REPLAY, RELOAD, RE-TUNE
12 February 2018 - 24 March 2018
DANCEHOUSE PUBLIC PROGRAM
With this program, we were particularly interested in exploring how choreography refracts and intervenes within this century of hyper individualisation, the utter 'selfie-isation' of our selves at a time of disquieting populism and increasing precarity. As neoliberalism continues to insidiously erode the social, the humane and any collective mode of action, whilst proclaiming the self-sufficient individual as the only player, we hope that choreography today can propose new forms of being and of coming together: new modes of activating agency, responsibility and care; new forms or re-tuning the self to re-invent imagination, participation and sensitivity.
PERFORMANCE
AN EVENING OF SOLO WORKS - MEG STUART
Choreography and performance: Meg Stuart
Technical direction: Jitske Vandenbussche
Light: Gilles Roosen
Sound: Vincent Malstaf
How to translate sensations and inner monologues into movement? Is it possible to track the hesitation before speaking, the movements not chosen, the spaces we travel to when we are daydreaming, the memories and projections that cloud our awareness of the present? - Meg Stuart
Over the past few years, American choreographer Meg Stuart has created several solos, exploring everyday movements and physical conditions. An evening of solo works presents a selection of these former solo works, as well as excerpts from evening-length performances. This iteration features an exquisite selection of the artist's body of solo works such as XXX for Arlene and Colleagues (1995) and Signs of Affection (2010), as well as excerpts from evening-length performances such as Hunter (2014) and Maybe Forever (2007).
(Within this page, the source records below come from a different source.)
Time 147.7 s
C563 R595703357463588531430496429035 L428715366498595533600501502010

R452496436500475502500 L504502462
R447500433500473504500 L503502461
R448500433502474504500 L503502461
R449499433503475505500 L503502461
Where: Space 28, Victoria College fo the Arts
Date: 23-24 March
REPLAY - ESZTER SALAMON
Public outcome of choreographic lab led by ESZTER SALAMON assisted by Boglàrka Börcsök
With: Alice Heyward, Amaara Raheem (VIC),Carlie Angel (SA),Deanne Butterworth (VIC),Diane Busuttil (NSW),Lydia Connolly-Hiatt (VIC), Niharika Senapati (VIC), Nikki Heywood (NSW), Patricia Wood (NSW), Sofie Burgoyne (VIC)
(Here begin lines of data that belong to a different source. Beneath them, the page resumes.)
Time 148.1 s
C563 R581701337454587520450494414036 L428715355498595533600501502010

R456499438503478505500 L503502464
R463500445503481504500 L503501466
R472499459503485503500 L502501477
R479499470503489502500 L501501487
REPLAY explores the history and historicity of the gaze and perception related to female bodies by using the Kama Sutra as the basis of the choreography. Constructing a dramaturgy based on the gaze renders visible the constantly changing power dynamics between the performers, and also between the performers and the spectators. This 'play' is about the pleasure of moving and of watching movement, as well as the pleasure of undoing certain boundaries related to behavioral norms. REPLAY offered 10 Australian female performers an opportunity to explore these choreographic enquiries in a 2-week experimental choreographic lab culminating in this public presentation.
Where: The Oratory, Abbotsford Convent
Date: 24-25 FEBRUARY
WORKSHOPS
CHOREOGRAPHIC LAB WITH PUBLIC OUTCOME PRESENTATION
REPLAY with ESZTER SALAMON
In the history of dance, the communication between dancer and audience has fascinated a lot of choreographers, dance makers and dancers. What defines the communication between the one who dances and the one who watches? Eszter Salamon questions the power of the gaze of the dancer and audience, and at the same time the performative body. Is what we see what we get? Is the body a construction of our desire or our fears? What do we expose by exposing our body to the gaze of someone else? Inspired by her previous work Reproduction, REPLAY offers an opportunity to explore these choreographic enquiries in a 2-week experimental choreographic lab culminating in a free public showing at Abbotsford Convent.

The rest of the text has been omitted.